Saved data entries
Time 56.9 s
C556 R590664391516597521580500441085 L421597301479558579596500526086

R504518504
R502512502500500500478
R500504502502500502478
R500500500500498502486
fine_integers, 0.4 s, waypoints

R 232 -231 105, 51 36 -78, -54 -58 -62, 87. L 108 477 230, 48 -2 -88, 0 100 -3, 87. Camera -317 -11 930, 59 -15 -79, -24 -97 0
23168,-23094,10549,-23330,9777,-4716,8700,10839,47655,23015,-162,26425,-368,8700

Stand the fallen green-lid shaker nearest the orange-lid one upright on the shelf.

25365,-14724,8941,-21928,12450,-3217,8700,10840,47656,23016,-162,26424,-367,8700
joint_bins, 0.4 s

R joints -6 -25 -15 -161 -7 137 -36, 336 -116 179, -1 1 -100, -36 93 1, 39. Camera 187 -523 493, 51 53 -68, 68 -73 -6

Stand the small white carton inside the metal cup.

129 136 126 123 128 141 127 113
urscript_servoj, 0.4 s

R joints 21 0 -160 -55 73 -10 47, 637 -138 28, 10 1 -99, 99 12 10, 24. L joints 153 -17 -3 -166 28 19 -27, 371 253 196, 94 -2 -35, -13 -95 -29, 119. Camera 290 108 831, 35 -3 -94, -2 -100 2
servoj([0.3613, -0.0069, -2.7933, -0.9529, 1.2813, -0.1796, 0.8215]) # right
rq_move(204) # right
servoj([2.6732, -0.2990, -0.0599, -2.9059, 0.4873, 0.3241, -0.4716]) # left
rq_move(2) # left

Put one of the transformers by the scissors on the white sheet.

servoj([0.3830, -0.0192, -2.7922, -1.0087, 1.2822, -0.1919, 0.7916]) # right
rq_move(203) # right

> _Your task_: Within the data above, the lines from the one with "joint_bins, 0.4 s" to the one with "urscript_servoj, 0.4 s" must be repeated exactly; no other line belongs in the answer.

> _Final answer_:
joint_bins, 0.4 s

R joints -6 -25 -15 -161 -7 137 -36, 336 -116 179, -1 1 -100, -36 93 1, 39. Camera 187 -523 493, 51 53 -68, 68 -73 -6

Stand the small white carton inside the metal cup.

129 136 126 123 128 141 127 113
urscript_servoj, 0.4 s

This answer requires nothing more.